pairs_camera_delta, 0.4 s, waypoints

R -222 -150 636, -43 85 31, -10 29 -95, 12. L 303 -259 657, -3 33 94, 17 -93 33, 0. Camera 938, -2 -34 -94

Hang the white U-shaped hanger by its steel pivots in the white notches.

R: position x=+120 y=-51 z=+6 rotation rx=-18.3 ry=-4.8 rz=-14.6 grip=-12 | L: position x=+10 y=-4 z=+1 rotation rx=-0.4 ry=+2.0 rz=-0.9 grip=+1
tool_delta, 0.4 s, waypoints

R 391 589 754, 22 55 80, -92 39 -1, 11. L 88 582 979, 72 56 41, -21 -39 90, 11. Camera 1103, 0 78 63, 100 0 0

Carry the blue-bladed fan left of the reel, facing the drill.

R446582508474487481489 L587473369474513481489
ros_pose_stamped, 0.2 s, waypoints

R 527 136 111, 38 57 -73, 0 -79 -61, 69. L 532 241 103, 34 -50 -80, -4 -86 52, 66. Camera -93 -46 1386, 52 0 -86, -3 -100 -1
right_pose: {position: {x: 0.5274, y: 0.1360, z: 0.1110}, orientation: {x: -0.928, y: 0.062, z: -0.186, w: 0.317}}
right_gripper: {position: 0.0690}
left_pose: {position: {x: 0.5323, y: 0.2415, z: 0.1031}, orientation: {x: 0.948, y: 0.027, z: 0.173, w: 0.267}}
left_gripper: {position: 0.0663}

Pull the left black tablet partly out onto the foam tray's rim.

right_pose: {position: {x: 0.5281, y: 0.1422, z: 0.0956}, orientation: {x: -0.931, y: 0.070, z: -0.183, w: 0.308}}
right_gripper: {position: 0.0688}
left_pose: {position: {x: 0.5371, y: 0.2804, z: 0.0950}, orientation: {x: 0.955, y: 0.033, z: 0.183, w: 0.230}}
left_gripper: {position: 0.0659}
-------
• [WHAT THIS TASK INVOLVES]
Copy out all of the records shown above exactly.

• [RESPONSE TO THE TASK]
pairs_camera_delta, 0.4 s, waypoints

R -222 -150 636, -43 85 31, -10 29 -95, 12. L 303 -259 657, -3 33 94, 17 -93 33, 0. Camera 938, -2 -34 -94

Hang the white U-shaped hanger by its steel pivots in the white notches.

R: position x=+120 y=-51 z=+6 rotation rx=-18.3 ry=-4.8 rz=-14.6 grip=-12 | L: position x=+10 y=-4 z=+1 rotation rx=-0.4 ry=+2.0 rz=-0.9 grip=+1
tool_delta, 0.4 s, waypoints

R 391 589 754, 22 55 80, -92 39 -1, 11. L 88 582 979, 72 56 41, -21 -39 90, 11. Camera 1103, 0 78 63, 100 0 0

Carry the blue-bladed fan left of the reel, facing the drill.

R446582508474487481489 L587473369474513481489
ros_pose_stamped, 0.2 s, waypoints

R 527 136 111, 38 57 -73, 0 -79 -61, 69. L 532 241 103, 34 -50 -80, -4 -86 52, 66. Camera -93 -46 1386, 52 0 -86, -3 -100 -1
right_pose: {position: {x: 0.5274, y: 0.1360, z: 0.1110}, orientation: {x: -0.928, y: 0.062, z: -0.186, w: 0.317}}
right_gripper: {position: 0.0690}
left_pose: {position: {x: 0.5323, y: 0.2415, z: 0.1031}, orientation: {x: 0.948, y: 0.027, z: 0.173, w: 0.267}}
left_gripper: {position: 0.0663}

Pull the left black tablet partly out onto the foam tray's rim.

right_pose: {position: {x: 0.5281, y: 0.1422, z: 0.0956}, orientation: {x: -0.931, y: 0.070, z: -0.183, w: 0.308}}
right_gripper: {position: 0.0688}
left_pose: {position: {x: 0.5371, y: 0.2804, z: 0.0950}, orientation: {x: 0.955, y: 0.033, z: 0.183, w: 0.230}}
left_gripper: {position: 0.0659}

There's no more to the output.